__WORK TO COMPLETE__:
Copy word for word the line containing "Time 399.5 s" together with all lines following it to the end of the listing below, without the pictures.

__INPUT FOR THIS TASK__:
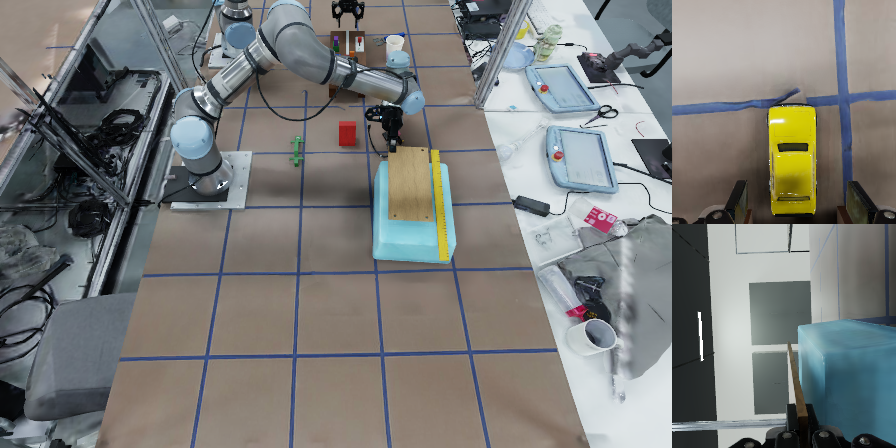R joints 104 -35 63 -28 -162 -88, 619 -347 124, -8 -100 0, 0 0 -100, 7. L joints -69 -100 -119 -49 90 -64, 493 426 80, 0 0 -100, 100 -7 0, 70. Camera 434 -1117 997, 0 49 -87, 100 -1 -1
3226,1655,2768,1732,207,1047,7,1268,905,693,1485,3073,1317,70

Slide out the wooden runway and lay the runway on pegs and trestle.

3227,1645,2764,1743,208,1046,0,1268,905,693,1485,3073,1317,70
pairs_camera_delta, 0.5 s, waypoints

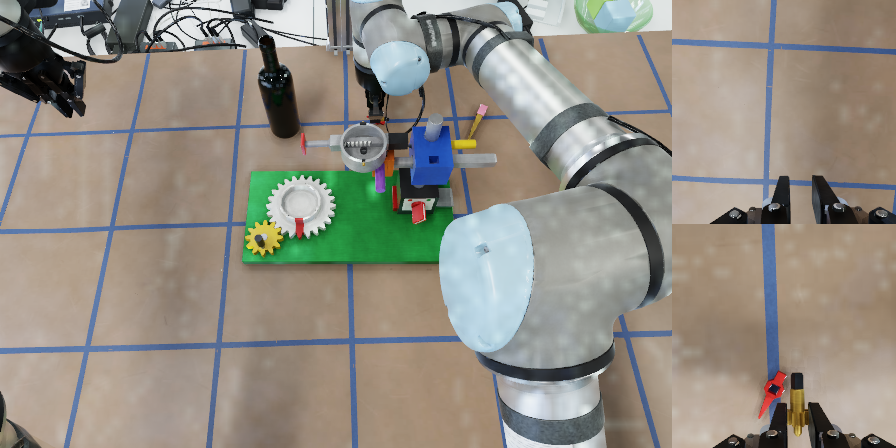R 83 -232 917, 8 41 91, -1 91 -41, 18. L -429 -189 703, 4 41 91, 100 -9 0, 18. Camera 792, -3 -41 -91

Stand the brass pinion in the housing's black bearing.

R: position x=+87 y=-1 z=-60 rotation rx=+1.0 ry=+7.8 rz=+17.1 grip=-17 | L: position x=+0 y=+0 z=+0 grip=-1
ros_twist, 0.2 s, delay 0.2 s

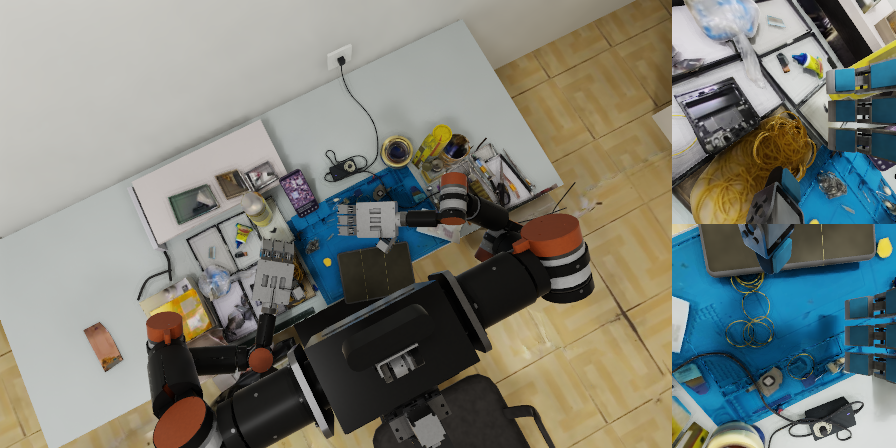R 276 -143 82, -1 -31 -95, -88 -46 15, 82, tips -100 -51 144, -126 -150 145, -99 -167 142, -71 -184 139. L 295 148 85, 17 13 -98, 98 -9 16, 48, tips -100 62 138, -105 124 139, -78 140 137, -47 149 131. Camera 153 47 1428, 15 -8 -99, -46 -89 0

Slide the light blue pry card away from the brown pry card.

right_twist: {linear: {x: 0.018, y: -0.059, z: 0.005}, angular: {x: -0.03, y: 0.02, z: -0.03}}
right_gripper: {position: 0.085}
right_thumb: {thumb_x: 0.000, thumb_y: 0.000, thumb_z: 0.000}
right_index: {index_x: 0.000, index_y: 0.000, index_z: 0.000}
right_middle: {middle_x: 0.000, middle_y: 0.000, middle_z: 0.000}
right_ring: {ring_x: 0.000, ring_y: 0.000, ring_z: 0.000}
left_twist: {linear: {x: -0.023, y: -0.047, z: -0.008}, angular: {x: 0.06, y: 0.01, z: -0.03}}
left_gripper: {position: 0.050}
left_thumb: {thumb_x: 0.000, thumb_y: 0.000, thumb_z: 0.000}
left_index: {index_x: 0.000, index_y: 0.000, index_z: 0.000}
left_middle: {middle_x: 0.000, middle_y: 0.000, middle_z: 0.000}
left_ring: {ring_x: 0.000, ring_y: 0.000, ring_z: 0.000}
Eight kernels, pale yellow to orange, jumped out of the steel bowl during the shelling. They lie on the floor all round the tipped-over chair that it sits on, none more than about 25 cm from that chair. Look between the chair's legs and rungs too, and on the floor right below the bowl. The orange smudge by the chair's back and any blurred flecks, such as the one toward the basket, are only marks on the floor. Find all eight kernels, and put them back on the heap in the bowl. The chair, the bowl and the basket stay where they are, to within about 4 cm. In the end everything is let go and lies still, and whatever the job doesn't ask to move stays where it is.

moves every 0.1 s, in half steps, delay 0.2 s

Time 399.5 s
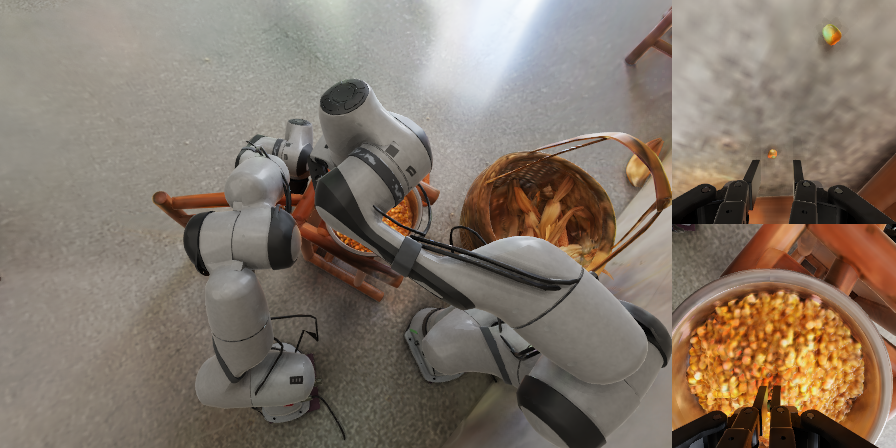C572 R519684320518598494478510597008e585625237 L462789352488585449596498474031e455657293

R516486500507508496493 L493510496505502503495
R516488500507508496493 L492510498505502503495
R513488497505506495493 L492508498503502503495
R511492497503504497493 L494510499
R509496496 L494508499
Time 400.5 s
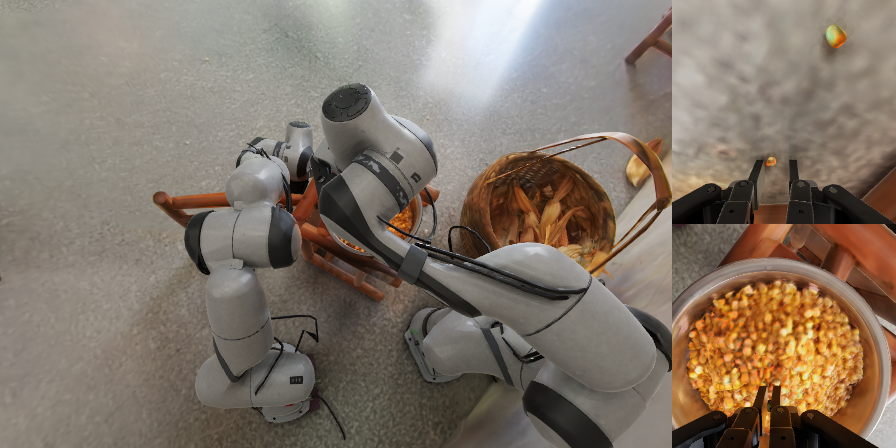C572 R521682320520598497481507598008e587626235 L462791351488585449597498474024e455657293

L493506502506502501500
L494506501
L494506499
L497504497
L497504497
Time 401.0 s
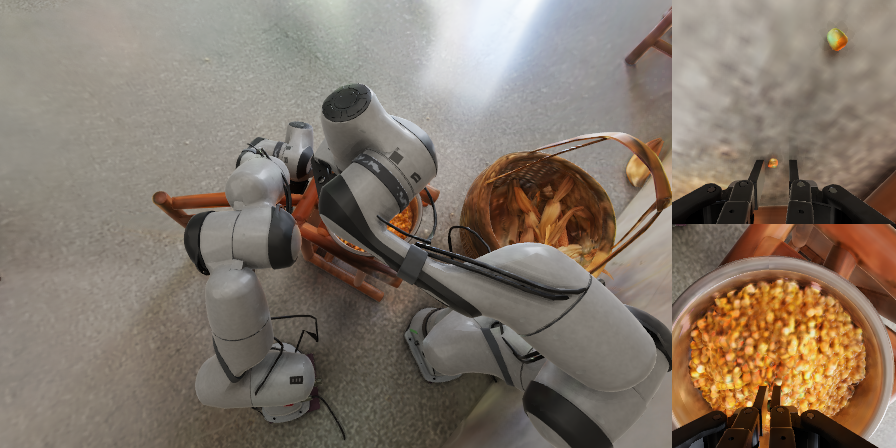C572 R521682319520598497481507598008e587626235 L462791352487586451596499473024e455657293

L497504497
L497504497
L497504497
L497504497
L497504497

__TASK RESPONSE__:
Time 399.5 s
C572 R519684320518598494478510597008e585625237 L462789352488585449596498474031e455657293

R516486500507508496493 L493510496505502503495
R516488500507508496493 L492510498505502503495
R513488497505506495493 L492508498503502503495
R511492497503504497493 L494510499
R509496496 L494508499
Time 400.5 s
C572 R521682320520598497481507598008e587626235 L462791351488585449597498474024e455657293

L493506502506502501500
L494506501
L494506499
L497504497
L497504497
Time 401.0 s
C572 R521682319520598497481507598008e587626235 L462791352487586451596499473024e455657293

L497504497
L497504497
L497504497
L497504497
L497504497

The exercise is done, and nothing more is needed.